The data should be 1 row per respondent and 1 column per item, with an
optional additional column to store respondent identifiers. Each value of the
data should be a 0 or 1 to indicate the response to the item by the given
respondent. clean_data()
calls check_data()
to verify the expected
structure, and then performs additional data manipulation to provide standard
conventions. See details for additional information.
Usage
check_data(
x,
identifier = NULL,
missing = NA,
arg = rlang::caller_arg(x),
call = rlang::caller_env()
)
clean_data(
x,
identifier = NULL,
missing = NA,
cleaned_qmatrix,
arg_qmatrix = rlang::caller_arg(cleaned_qmatrix),
arg = rlang::caller_arg(x),
call = rlang::caller_env()
)
Arguments
- x
The provided data to check.
- identifier
The provided respondent identifier, as a character string. If no respondent identifier is present, the value should be
NULL
(the default).- missing
A expression specifying how missing data in
x
is coded (e.g.,NA
,"."
,-99
).
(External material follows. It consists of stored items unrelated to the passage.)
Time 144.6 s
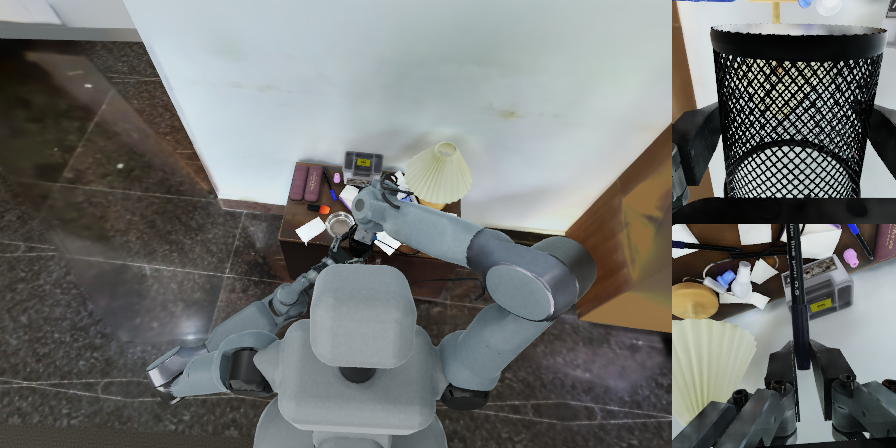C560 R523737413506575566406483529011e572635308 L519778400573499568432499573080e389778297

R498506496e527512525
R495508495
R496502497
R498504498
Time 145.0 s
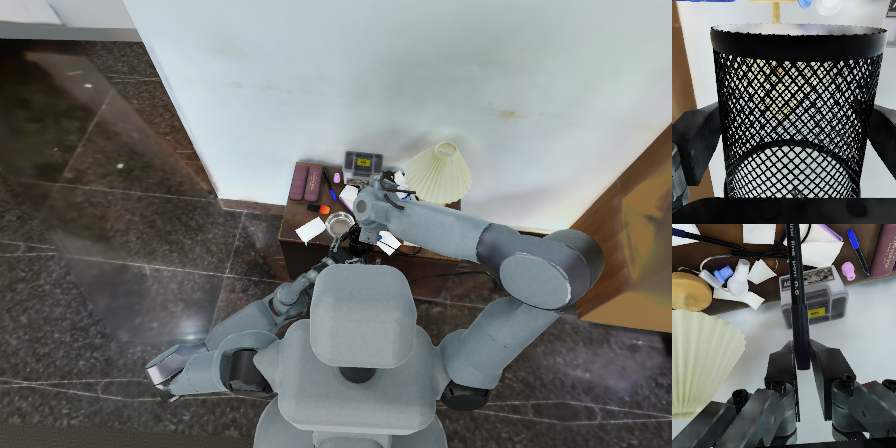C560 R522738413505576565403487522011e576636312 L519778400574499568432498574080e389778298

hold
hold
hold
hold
The default isNA
.- arg
The name of the argument.
- call
The call stack.
- cleaned_qmatrix
A cleaned Q-matrix, from
clean_qmatrix()
.- arg_qmatrix
A character string with the name of the argument used to provide the Q-matrix.
Value
check_data
returns the original data (if the checks pass) as a
tibble, with missing data (i.e., missing
)
replaced with NA
.
clean_data
returns a list with five elements:
clean_data
: The cleaned dataitem_identifier
: The real name of the item identifieritem_names
: The real names of the itemsrespondent_identifier
: The real name of the respondent identifierrespondent_names
: The real names of the respondents
Details
In many instances, it's important to have standard conventions for a data
object so that we know what to expect (e.g., respondent and item identifiers,
data types). clean_data()
provides this standardization. Cleaned data is
returned in long format, with one row per response. Respondent and item
columns are encoded as factors, and responses are coerced to integer values.
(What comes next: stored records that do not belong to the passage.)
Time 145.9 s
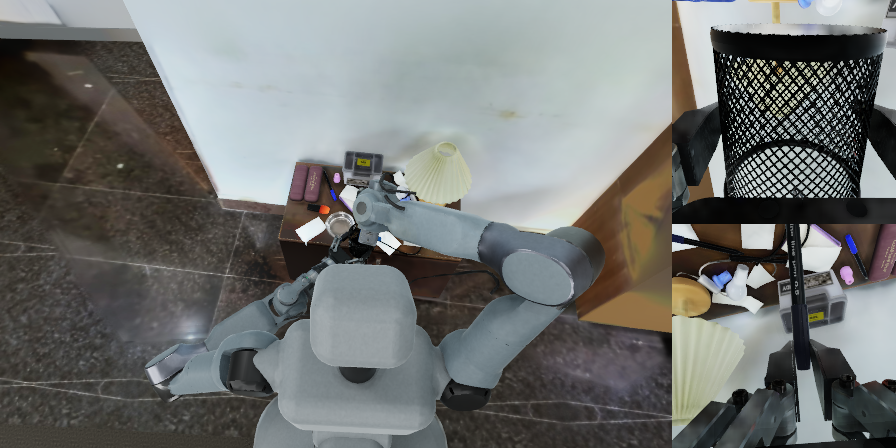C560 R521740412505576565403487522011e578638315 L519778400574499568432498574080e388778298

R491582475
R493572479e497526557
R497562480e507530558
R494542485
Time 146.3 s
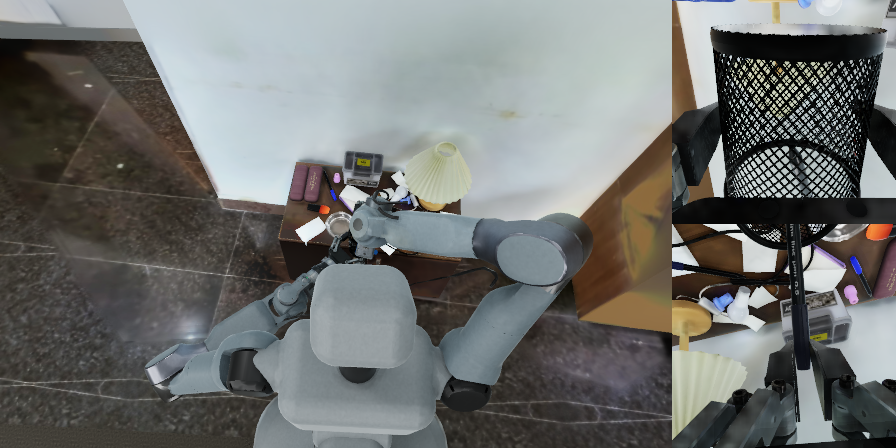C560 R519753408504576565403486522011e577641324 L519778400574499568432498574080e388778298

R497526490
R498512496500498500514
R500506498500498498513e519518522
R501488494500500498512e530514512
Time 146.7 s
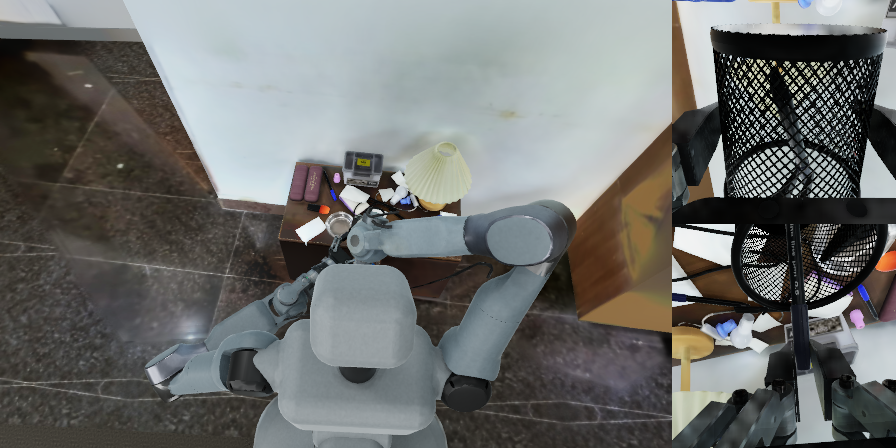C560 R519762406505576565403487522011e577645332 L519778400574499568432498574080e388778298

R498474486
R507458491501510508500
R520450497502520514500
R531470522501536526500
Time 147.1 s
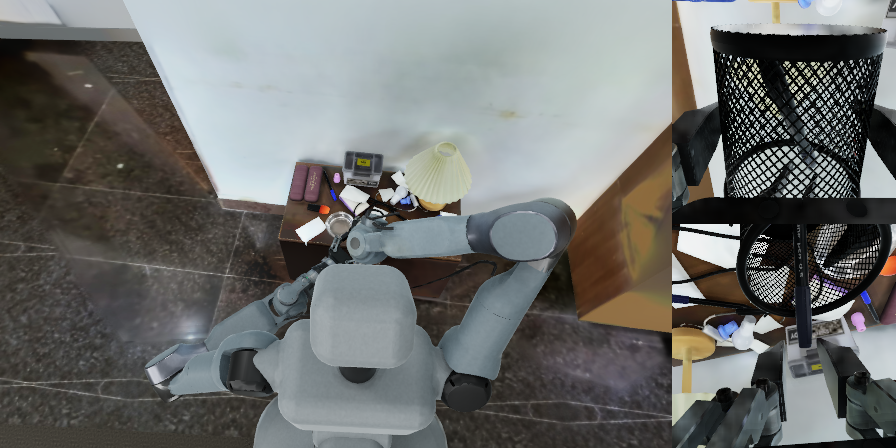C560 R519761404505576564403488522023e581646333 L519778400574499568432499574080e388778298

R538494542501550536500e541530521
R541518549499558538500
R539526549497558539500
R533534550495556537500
To ensure downstream functions are able to identify the original
(pre-cleaned) values, clean_data()
returns a list that includes the cleaned
data, as well as metadata that includes look-ups from the original to cleaned
values.
Examples
example_data <- tibble::tibble(person = 1:10,
item1 = sample(0:1, 10, replace = TRUE),
item2 = sample(0:1, 10, replace = TRUE),
item3 = sample(0:1, 10, replace = TRUE))
check_data(example_data, identifier = "person")
#> # A tibble: 10 × 4
#> person item1 item2 item3
#> <int> <int> <int> <int>
#> 1 1 0 1 0
#> 2 2 0 0 0
#> 3 3 1 0 1
#> 4 4 0 0 0
#> 5 5 0 0 0
#> 6 6 1 1 0
#> 7 7 0 0 1
#> 8 8 0 0 0
#> 9 9 0 1 1
#> 10 10 1 1 1
example_qmatrix <- tibble::tibble(item = paste0("item", 1:3),
att_1 = c(0, 0, 1),
att_2 = c(1, 1, 1))
example_data <- tibble::tibble(person = 1:10,
item1 = sample(0:1, 10, replace = TRUE),
item2 = sample(0:1, 10, replace = TRUE),
item3 = sample(0:1, 10, replace = TRUE))
qmatrix <- clean_qmatrix(example_qmatrix, identifier = "item")
clean_data(example_data, identifier = "person",
cleaned_qmatrix = qmatrix)
#> $clean_data
#> # A tibble: 30 × 3
#> resp_id item_id score
#> <fct> <fct> <int>
#> 1 1 item1 0
#> 2 1 item2 1
#> 3 1 item3 0
#> 4 2 item1 0
#> 5 2 item2 0
#> 6 2 item3 1
#> 7 3 item1 1
#> 8 3 item2 1
#> 9 3 item3 1
#> 10 4 item1 1
#> # ℹ 20 more rows
#>
#> $item_identifier
#> [1] "item"
#>
#> $item_names
#> item1 item2 item3
#> 1 2 3
#>
#> $respondent_identifier
#> [1] "person"
#>
#> $respondent_names
#> 1 2 3 4 5 6 7 8 9 10
#> 1 2 3 4 5 6 7 8 9 10
#>